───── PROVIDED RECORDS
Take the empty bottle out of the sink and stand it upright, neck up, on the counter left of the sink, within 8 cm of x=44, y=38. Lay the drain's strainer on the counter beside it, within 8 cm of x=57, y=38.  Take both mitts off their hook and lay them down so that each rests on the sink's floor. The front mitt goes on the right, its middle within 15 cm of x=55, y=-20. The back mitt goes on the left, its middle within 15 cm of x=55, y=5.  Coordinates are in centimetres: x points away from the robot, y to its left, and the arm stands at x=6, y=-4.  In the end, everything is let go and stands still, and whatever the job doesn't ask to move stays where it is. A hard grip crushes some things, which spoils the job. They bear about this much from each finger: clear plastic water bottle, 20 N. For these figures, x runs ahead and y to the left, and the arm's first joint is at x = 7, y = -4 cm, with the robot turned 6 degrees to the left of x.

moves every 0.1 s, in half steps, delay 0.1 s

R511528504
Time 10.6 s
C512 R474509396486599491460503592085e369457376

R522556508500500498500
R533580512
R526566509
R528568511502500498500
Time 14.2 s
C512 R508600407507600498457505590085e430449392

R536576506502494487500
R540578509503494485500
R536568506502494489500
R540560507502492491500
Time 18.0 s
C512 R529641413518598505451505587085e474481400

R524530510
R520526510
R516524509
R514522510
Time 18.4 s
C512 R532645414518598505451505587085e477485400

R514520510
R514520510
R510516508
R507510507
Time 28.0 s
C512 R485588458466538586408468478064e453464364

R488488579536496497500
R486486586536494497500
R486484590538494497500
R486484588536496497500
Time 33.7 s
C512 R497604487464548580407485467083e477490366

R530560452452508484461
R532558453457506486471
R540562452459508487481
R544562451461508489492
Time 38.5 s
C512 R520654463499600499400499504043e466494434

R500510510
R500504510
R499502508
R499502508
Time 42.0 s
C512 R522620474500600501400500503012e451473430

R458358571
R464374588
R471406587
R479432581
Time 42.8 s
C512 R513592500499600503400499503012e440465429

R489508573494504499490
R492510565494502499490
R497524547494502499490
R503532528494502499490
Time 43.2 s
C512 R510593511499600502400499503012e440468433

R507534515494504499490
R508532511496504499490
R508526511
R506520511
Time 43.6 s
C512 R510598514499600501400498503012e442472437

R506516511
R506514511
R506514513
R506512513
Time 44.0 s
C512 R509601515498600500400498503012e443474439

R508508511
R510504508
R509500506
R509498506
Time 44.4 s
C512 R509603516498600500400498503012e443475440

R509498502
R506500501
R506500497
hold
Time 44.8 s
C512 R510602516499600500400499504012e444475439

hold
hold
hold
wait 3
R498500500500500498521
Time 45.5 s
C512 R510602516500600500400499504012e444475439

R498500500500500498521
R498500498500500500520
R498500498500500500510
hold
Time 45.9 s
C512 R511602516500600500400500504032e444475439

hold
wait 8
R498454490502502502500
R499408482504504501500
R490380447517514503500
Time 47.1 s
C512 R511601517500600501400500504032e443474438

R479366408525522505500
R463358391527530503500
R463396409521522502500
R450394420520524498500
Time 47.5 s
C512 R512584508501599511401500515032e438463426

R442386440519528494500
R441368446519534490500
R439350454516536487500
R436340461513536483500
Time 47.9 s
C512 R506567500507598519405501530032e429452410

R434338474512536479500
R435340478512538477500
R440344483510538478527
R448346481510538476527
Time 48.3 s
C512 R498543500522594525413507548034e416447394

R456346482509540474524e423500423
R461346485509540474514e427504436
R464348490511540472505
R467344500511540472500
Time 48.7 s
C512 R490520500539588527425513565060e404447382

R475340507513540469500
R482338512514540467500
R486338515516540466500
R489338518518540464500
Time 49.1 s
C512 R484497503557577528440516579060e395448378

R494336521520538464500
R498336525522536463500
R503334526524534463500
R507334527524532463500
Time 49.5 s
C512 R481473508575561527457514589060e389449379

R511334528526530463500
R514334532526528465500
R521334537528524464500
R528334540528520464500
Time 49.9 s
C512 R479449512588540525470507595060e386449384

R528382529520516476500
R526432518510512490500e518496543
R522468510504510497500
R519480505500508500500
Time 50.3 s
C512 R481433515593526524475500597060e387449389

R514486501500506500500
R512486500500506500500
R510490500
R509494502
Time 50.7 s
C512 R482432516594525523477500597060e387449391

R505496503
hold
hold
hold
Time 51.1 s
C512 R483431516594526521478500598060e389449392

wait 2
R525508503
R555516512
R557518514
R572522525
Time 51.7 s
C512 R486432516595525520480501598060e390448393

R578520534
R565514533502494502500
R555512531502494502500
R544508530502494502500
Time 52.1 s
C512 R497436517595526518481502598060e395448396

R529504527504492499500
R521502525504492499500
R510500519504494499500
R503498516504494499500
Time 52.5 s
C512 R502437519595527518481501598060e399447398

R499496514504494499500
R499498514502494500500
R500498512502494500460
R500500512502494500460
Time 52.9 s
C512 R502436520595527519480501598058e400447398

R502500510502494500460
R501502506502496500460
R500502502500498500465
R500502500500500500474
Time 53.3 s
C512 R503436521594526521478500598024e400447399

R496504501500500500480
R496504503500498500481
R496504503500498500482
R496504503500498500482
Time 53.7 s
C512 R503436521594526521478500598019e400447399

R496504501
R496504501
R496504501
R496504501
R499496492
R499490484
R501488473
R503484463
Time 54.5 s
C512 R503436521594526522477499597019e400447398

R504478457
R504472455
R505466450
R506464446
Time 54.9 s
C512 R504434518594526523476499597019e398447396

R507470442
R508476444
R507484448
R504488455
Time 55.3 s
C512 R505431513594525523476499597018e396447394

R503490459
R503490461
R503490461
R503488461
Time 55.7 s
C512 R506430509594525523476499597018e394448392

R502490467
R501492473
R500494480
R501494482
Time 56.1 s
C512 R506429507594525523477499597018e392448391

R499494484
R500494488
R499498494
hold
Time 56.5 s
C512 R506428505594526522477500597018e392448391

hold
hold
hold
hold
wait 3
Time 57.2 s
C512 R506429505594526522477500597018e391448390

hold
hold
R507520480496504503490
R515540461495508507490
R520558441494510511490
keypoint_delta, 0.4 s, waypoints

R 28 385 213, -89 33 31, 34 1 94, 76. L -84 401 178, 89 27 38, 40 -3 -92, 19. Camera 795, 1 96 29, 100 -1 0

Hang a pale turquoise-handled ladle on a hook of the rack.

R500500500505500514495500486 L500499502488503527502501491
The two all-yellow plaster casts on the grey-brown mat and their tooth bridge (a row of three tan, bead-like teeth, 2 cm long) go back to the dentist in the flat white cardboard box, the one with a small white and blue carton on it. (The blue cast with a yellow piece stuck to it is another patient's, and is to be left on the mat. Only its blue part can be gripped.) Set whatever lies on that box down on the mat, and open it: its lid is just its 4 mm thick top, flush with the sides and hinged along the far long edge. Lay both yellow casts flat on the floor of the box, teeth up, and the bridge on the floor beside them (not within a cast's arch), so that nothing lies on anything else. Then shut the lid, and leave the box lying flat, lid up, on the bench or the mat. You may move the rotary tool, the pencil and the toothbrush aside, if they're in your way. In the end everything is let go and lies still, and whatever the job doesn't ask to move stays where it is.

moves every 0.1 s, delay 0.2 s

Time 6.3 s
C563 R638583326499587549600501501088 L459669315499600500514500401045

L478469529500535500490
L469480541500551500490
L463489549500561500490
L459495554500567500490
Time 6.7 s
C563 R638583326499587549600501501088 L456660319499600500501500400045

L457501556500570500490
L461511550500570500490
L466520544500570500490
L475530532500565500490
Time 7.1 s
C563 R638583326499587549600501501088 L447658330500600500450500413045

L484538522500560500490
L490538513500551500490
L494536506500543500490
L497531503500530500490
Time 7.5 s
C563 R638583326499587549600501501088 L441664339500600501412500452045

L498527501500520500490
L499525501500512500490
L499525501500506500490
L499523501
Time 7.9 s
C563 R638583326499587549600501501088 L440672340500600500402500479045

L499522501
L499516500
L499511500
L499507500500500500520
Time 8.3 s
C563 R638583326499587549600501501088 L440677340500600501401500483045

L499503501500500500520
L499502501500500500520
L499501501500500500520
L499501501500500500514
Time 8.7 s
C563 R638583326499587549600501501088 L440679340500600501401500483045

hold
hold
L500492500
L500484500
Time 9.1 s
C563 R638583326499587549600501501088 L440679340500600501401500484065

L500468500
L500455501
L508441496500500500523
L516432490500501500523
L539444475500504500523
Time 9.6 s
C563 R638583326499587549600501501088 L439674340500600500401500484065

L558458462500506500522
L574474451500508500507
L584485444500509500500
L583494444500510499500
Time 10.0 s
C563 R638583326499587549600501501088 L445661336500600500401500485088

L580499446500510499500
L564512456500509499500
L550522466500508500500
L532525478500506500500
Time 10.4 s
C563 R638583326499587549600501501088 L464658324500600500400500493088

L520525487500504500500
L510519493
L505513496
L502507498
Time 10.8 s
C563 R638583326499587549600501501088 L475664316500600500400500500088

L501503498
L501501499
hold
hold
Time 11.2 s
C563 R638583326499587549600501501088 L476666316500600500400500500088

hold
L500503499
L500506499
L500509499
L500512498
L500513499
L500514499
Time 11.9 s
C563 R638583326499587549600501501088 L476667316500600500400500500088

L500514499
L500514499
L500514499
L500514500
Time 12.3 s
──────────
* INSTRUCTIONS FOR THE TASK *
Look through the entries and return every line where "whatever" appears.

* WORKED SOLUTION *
Take the empty bottle out of the sink and stand it upright, neck up, on the counter left of the sink, within 8 cm of x=44, y=38. Lay the drain's strainer on the counter beside it, within 8 cm of x=57, y=38.  Take both mitts off their hook and lay them down so that each rests on the sink's floor. The front mitt goes on the right, its middle within 15 cm of x=55, y=-20. The back mitt goes on the left, its middle within 15 cm of x=55, y=5.  Coordinates are in centimetres: x points away from the robot, y to its left, and the arm stands at x=6, y=-4.  In the end, everything is let go and stands still, and whatever the job doesn't ask to move stays where it is. A hard grip crushes some things, which spoils the job. They bear about this much from each finger: clear plastic water bottle, 20 N. For these figures, x runs ahead and y to the left, and the arm's first joint is at x = 7, y = -4 cm, with the robot turned 6 degrees to the left of x.
The two all-yellow plaster casts on the grey-brown mat and their tooth bridge (a row of three tan, bead-like teeth, 2 cm long) go back to the dentist in the flat white cardboard box, the one with a small white and blue carton on it. (The blue cast with a yellow piece stuck to it is another patient's, and is to be left on the mat. Only its blue part can be gripped.) Set whatever lies on that box down on the mat, and open it: its lid is just its 4 mm thick top, flush with the sides and hinged along the far long edge. Lay both yellow casts flat on the floor of the box, teeth up, and the bridge on the floor beside them (not within a cast's arch), so that nothing lies on anything else. Then shut the lid, and leave the box lying flat, lid up, on the bench or the mat. You may move the rotary tool, the pencil and the toothbrush aside, if they're in your way. In the end everything is let go and lies still, and whatever the job doesn't ask to move stays where it is.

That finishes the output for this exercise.